Covalent organic frameworks (COFs) are remarkable porous crystalline materials that have wide usage in various fields. However, the topological isomers of COFs are uncommon, and it is quite infrequent to synthesize COFs with absolutely diverse hierarchical topologies from the same monomers. Herein, a pair of hierarchical topological isomeric COFs (HICOF-mtf and HICOF-bex) designed by adopting a sub-stoichiometric strategy is reported for atmospheric water harvesting. Their structural differences manifest distinctly in their water vapor adsorption: compared to the fully reacted, single-small-pore HICOF-mtf, HICOF-bex features multilevel pores and periodic unreacted amines, exhibiting unique multistage water filling and superior working capacity (0.21 g g⁻¹) in 20–50% relative humidity range.

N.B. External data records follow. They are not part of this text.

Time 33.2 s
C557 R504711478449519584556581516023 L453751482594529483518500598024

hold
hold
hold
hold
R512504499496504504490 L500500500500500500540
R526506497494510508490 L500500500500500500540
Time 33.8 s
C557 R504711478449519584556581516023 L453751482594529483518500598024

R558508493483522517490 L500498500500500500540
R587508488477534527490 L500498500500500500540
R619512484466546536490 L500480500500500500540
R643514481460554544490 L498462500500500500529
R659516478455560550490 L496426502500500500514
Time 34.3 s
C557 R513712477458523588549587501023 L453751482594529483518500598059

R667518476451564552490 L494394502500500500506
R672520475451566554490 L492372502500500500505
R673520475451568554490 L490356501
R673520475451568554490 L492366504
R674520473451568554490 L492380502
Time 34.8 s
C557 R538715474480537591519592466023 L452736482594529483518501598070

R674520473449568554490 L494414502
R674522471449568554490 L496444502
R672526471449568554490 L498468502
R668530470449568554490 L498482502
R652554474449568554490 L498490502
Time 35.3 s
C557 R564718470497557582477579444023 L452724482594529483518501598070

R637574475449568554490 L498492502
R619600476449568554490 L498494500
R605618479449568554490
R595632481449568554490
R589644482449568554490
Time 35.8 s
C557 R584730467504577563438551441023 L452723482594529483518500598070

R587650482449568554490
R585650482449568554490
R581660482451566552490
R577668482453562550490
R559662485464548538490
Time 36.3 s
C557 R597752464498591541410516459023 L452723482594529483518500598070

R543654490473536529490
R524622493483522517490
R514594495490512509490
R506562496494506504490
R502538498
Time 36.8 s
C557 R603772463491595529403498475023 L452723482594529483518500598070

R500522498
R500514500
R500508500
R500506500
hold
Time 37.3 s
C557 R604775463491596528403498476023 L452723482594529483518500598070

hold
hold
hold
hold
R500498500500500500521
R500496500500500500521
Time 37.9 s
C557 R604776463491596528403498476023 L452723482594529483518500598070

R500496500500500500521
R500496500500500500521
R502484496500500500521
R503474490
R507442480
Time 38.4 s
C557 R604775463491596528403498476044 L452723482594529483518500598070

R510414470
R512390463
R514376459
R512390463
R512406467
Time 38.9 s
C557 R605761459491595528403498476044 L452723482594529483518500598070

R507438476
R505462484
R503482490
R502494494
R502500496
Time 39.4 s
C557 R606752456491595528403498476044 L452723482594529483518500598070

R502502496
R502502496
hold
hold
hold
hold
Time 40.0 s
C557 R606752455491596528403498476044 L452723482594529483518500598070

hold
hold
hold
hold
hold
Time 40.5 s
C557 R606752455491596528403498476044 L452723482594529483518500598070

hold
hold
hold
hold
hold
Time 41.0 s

Notably, in contrast to HICOF-mtf with fully condensed frameworks, HICOF-bex has a periodic unreacted functional group arrangement, which exposes more polar sites and enhances the polarity of the channels, thus resulting in better water collection performance. Furthermore, the Grand Canonical Monte Carlo method was used to simulate the distribution of water molecules in COF channels at different pore filling steps, which confirmed the significance of the pore size and channel environment of the COFs for water–vapor filling. This work not only clarified the structure–function relationship between the topology and the vapor adsorption of COFs for the first time, but also broadened the design concept for porous water-collecting materials, offering inspiration for the design and construction of topological isomers.